EE 212L: Op-amps I

EE 212L: Introduction to Operational Amplifiers

Objective: The purpose of this lab is to build and study amplifier circuits that use the National Semiconductor LM741 operational amplifier.

Pre-lab:

For the inverting, summing amplifier shown in Figure 1, find the relationship between the output voltage v_o and inputs v_a, v_b.

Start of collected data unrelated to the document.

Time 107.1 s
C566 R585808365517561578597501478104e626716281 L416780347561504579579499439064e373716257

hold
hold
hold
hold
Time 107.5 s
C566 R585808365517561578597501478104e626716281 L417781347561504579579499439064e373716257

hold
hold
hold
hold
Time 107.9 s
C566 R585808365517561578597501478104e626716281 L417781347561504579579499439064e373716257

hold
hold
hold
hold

Figure 1: Summing amplifier
For the circuit shown in Figure 4, find the following:
- The input impedance to the right of v₁. This is typically done by taking the ratio of applied (input) voltage to induced current.
- The output impedance of the amplifier circuit. Note output impedance is the same at Thevenin's (equivalent) impedance.
For the circuit shown in Figure 5, find the following:
- The voltage gain (ratio of output voltage v_o to input voltage v_S) of this circuit.
- The input impedance of this circuit.
- The output impedance of this circuit.

Laboratory Procedure:

LM741 specifications from data sheet
- Give the data sheet for the LM741 op-amp a quick review noticing all the associated specifications.
- Sketch the pin-out (connection diagram) for the LM741. Show this diagram to your lab instructor to make sure all the connections are understood before proceeding (wrong connections will likely damage the op-amp).
- How is the location of pin 1 denoted on the integrated circuit?
- What are the absolute maximum ratings for the supply voltages used to power the op-amp?
- What is the typical open-loop gain of the op-amp (this is what we assume to be infinite in our ideal assumptions)?
- What is the short-circuit current, i.e., the maximum current the op-amp can provide?
Inverting Amplifiers
- Wire up an inverting amplifier with an input resistance of 1kΩ and a gain of -10 as shown in Figure 2. Use a LM741 op-amp with supply voltages of plus and minus 15V. Employ good breadboard technique by using the bus lines on your breadboard for each of the supply voltages and ground.
- Vary the DC level of the op-amp input by turning the 10kΩ pot and take a couple of measurements to confirm that the amplifier is working as as expected.
- Add a 1kHz, 1V_p-p sine wave (shown as v_s) to the amplifier input as shown in Figure 3.
- Measure the gain for several input amplitudes and compare with the theoretical gain.
- Confirm that the amplifier inverts the input by displaying both input and output sine waves on the scope (sketch waveform).
- Vary the DC level of the input by turning the 10kΩ pot and confirm that the amplifier is summing the two inputs.
- Remove the DC input and apply only the 1kHz, 1V_p-p sinusoidal input through an additional 1kΩ resistor as shown in Figure 4.
  
  Figure 4: Inverting amplifier with sinusoidal input
- Calculate the amplifier circuit's input resistance looking into the amplifier circuit from the node labeled v₁, at 1kHz, using the node voltages v_S and v₁. Why use this size of resistor?
- Measure (or try to) the output resistance of the amplifier circuit by representing it with a Thevenin equivalent circuit that can be found by putting a 1kΩ resistor from the output to ground and noting how much the output voltage changes. The change in the output voltage can be thought of as a voltage divider between R_out and the 1kΩ resistor. Why use this size of resistor?
- Increase the input amplitude to determine the voltage levels at which the output 'saturates'. How do these voltages compare to the supply voltages?
Non-Inverting Amplifier
- Wire up the non-inverting amplifier shown in Figure 5. What is the amplifier's voltage gain?
  
  Figure 5: Non-inverting amplifier
- Measure its input resistance, at 1kHz, by putting a 100kΩ or 1MΩ resistor in series with the input v_S. Why use this size of resistor?
- Does this configuration maintain the low output impedance you measured for the inverting amplifier?
Follower
- Build a follower with the LM741 op-amp as shown in Figure 6. Check its performance, in particular measure (if possible) Z_in and Z_out
  
  Figure 6: Voltage follower

Revised FEB2015